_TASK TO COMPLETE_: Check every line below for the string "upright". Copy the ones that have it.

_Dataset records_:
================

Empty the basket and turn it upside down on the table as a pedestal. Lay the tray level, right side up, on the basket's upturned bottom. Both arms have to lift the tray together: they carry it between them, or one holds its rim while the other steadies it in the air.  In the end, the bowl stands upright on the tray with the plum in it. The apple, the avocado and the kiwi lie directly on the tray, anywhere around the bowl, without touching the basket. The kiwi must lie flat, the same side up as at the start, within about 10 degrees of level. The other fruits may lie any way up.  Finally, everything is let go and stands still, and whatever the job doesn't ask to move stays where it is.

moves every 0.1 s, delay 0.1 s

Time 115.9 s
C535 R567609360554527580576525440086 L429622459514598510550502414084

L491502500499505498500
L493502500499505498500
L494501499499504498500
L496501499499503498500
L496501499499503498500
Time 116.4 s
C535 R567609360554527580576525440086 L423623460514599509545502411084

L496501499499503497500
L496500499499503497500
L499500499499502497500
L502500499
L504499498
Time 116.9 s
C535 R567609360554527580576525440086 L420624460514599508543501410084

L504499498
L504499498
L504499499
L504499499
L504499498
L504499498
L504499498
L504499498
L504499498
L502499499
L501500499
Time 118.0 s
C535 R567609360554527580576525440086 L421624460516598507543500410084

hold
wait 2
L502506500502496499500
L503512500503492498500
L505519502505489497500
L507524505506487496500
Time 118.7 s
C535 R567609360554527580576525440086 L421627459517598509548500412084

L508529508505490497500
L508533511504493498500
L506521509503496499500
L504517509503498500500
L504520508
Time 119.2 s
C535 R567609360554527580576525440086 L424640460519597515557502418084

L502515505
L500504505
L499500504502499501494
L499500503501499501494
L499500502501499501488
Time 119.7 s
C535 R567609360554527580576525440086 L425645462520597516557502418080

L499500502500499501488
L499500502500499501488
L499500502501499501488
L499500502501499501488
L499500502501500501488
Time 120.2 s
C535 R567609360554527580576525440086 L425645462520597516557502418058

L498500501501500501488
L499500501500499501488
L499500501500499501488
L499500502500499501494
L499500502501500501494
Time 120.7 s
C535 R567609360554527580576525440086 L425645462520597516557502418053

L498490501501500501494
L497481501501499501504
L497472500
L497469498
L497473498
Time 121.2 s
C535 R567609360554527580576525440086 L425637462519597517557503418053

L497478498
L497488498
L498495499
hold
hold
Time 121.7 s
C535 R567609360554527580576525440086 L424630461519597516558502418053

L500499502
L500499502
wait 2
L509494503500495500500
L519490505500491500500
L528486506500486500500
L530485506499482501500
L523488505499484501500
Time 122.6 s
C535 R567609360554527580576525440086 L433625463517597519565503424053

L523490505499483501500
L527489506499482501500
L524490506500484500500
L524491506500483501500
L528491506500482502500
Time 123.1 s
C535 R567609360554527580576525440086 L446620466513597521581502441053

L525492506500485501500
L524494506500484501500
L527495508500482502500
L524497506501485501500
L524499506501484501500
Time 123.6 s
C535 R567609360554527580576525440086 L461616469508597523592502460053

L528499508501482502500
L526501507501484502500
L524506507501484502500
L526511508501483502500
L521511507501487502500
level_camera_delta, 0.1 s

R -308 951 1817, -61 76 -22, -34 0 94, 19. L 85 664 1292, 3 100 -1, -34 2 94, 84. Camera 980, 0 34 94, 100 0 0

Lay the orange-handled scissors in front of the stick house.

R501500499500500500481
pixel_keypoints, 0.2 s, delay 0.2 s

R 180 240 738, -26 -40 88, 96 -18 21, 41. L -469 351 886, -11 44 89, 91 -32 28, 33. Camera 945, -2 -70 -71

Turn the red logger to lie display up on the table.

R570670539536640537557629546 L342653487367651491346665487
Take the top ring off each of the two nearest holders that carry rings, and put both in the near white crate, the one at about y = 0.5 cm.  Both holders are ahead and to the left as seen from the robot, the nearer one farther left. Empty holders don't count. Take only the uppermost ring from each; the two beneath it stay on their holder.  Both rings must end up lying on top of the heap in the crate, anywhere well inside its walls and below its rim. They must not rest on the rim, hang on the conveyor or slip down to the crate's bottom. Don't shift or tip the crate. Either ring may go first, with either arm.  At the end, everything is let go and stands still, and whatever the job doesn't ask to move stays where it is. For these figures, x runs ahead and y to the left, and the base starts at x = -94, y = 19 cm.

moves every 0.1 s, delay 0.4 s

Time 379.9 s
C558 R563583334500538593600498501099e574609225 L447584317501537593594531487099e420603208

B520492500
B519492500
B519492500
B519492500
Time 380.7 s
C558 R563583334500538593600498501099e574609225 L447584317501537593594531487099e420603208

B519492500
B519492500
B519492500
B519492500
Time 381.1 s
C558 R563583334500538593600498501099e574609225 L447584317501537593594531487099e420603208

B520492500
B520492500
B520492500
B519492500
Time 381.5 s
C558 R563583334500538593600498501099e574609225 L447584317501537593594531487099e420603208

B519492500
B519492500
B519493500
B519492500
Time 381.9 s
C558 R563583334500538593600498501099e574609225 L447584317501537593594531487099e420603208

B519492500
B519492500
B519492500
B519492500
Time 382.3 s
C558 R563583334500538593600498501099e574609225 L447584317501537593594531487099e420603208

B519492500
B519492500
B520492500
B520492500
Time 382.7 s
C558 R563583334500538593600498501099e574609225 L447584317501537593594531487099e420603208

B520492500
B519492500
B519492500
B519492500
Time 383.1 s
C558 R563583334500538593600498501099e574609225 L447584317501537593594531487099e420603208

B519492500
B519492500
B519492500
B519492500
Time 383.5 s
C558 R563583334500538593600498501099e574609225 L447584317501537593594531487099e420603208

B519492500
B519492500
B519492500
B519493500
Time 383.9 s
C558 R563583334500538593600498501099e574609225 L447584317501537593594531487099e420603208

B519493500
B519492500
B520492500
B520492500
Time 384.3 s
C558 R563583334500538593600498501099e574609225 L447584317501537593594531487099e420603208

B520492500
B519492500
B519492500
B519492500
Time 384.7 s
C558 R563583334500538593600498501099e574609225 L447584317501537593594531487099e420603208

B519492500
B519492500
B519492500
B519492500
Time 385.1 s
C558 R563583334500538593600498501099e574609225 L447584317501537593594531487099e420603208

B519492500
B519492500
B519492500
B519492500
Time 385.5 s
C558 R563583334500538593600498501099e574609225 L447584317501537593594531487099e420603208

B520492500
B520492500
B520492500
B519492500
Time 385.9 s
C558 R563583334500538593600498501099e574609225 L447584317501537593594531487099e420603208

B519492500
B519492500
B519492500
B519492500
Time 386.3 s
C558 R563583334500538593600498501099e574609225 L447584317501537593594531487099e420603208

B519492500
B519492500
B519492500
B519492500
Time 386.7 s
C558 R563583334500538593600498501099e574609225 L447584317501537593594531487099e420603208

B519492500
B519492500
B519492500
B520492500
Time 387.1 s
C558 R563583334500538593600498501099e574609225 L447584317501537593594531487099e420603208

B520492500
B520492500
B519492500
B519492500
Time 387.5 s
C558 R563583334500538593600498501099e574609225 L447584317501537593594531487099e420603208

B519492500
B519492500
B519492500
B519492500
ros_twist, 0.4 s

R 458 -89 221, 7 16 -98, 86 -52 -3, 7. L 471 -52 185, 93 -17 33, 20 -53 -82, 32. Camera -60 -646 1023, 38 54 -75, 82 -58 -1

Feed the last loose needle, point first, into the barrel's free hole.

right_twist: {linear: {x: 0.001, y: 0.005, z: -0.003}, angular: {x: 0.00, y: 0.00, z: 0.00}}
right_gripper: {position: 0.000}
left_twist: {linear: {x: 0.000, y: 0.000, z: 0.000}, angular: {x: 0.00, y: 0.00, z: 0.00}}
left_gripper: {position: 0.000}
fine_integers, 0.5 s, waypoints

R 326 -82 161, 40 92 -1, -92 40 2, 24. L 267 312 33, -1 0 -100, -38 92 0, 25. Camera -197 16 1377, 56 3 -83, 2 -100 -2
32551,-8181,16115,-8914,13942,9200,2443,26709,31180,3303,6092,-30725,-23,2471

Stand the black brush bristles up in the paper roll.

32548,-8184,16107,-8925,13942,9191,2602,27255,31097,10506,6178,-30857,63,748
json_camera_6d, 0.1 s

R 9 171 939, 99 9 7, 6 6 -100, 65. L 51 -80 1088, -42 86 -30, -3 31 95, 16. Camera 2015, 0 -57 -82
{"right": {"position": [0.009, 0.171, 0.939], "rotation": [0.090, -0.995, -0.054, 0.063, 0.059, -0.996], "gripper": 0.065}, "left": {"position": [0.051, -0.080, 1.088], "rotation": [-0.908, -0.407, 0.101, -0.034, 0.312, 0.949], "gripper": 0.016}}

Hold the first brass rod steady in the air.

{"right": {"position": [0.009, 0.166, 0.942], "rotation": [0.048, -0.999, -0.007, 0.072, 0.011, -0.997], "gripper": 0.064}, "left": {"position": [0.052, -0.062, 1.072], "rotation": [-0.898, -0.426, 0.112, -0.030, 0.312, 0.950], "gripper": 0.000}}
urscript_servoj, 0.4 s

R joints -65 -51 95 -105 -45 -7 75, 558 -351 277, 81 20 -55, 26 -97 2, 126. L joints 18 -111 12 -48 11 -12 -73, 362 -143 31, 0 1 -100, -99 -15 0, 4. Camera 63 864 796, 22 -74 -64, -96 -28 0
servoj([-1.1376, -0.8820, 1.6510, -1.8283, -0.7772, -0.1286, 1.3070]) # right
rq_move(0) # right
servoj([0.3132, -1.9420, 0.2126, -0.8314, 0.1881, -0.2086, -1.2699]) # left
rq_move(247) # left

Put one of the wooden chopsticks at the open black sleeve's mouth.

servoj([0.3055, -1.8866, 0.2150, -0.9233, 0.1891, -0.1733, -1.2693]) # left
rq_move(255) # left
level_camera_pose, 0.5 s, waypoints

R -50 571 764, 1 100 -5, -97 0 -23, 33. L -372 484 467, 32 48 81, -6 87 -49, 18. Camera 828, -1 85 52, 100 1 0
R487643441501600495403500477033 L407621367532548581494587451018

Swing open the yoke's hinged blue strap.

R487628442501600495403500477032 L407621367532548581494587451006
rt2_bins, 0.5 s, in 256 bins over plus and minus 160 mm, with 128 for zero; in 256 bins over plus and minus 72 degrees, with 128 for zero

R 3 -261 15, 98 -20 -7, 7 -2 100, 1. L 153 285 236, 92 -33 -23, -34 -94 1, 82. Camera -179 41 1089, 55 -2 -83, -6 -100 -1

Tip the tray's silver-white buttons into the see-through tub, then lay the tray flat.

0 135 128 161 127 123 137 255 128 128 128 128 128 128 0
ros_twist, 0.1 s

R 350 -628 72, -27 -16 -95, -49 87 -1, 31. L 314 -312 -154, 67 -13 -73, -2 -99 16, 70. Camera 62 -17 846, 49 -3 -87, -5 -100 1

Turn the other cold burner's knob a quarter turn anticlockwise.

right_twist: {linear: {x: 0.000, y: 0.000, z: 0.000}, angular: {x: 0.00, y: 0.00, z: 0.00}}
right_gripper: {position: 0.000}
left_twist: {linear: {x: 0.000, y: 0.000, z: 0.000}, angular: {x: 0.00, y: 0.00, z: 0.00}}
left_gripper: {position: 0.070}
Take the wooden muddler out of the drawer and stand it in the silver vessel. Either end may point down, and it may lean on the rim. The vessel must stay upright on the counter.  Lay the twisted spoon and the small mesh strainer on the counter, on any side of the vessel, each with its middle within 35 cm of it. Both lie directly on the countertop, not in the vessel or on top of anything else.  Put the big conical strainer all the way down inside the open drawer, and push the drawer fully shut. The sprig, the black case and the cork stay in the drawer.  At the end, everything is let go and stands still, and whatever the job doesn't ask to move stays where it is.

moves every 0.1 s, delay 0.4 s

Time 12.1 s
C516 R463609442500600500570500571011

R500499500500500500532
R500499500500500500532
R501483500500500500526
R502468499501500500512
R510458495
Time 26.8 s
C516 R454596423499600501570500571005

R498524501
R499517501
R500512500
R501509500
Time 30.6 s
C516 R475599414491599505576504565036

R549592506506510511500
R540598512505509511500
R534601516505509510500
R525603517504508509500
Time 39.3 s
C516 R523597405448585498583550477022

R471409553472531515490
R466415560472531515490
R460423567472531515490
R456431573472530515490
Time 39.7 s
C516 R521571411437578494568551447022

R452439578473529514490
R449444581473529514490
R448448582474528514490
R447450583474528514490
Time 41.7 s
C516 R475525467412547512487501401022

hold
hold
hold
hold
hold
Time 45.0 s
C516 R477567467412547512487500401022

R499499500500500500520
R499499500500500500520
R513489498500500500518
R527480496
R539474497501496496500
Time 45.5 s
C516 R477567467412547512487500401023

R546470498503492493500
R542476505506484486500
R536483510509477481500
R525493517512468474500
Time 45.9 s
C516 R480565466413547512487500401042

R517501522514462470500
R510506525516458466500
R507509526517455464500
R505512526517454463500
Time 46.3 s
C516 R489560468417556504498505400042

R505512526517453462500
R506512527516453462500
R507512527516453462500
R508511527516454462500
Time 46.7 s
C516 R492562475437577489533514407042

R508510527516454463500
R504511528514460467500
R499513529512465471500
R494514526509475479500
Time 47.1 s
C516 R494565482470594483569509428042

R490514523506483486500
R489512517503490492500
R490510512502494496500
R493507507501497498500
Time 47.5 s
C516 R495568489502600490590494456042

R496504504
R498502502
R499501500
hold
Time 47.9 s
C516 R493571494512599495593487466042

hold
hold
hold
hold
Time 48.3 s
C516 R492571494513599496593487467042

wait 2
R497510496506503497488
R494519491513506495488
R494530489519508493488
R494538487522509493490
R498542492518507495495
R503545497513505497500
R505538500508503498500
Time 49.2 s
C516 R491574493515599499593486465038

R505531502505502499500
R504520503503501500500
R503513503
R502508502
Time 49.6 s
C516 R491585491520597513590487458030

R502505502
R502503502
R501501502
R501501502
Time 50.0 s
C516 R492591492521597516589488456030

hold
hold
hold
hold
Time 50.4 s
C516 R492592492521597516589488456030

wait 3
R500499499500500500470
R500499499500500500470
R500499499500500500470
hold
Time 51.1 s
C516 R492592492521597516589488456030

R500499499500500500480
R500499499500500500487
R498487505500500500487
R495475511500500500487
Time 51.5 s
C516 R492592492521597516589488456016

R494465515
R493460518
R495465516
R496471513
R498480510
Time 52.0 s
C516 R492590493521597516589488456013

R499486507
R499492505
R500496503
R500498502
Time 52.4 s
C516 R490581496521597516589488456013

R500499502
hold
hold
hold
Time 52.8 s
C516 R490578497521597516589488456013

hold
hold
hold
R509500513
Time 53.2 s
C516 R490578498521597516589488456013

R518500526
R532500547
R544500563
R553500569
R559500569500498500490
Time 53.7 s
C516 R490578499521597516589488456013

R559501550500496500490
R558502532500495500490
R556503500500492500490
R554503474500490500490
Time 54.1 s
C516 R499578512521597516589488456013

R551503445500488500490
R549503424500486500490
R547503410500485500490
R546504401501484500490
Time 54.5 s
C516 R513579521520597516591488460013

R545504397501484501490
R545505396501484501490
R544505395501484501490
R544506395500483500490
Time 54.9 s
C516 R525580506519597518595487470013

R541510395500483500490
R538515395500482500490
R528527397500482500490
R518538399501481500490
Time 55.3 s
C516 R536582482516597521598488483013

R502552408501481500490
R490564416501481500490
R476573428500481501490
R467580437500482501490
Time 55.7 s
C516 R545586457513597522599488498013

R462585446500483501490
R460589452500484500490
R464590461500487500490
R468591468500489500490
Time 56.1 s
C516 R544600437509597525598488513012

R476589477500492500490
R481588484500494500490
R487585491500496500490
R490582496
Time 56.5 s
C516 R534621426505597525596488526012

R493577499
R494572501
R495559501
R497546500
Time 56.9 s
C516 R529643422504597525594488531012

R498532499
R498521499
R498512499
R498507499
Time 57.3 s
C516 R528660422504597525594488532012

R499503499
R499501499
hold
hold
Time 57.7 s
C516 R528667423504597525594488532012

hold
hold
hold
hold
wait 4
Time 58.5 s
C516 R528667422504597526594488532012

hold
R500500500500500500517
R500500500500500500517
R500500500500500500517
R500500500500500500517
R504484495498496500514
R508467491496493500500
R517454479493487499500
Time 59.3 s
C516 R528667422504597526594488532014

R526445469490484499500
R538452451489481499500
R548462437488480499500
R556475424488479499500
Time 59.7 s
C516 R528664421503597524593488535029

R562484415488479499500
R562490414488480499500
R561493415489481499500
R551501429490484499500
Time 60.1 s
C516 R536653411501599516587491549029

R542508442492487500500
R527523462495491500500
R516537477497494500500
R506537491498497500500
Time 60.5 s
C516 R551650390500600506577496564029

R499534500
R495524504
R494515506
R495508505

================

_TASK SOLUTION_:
Empty the basket and turn it upside down on the table as a pedestal. Lay the tray level, right side up, on the basket's upturned bottom. Both arms have to lift the tray together: they carry it between them, or one holds its rim while the other steadies it in the air.  In the end, the bowl stands upright on the tray with the plum in it. The apple, the avocado and the kiwi lie directly on the tray, anywhere around the bowl, without touching the basket. The kiwi must lie flat, the same side up as at the start, within about 10 degrees of level. The other fruits may lie any way up.  Finally, everything is let go and stands still, and whatever the job doesn't ask to move stays where it is.
Take the wooden muddler out of the drawer and stand it in the silver vessel. Either end may point down, and it may lean on the rim. The vessel must stay upright on the counter.  Lay the twisted spoon and the small mesh strainer on the counter, on any side of the vessel, each with its middle within 35 cm of it. Both lie directly on the countertop, not in the vessel or on top of anything else.  Put the big conical strainer all the way down inside the open drawer, and push the drawer fully shut. The sprig, the black case and the cork stay in the drawer.  At the end, everything is let go and stands still, and whatever the job doesn't ask to move stays where it is.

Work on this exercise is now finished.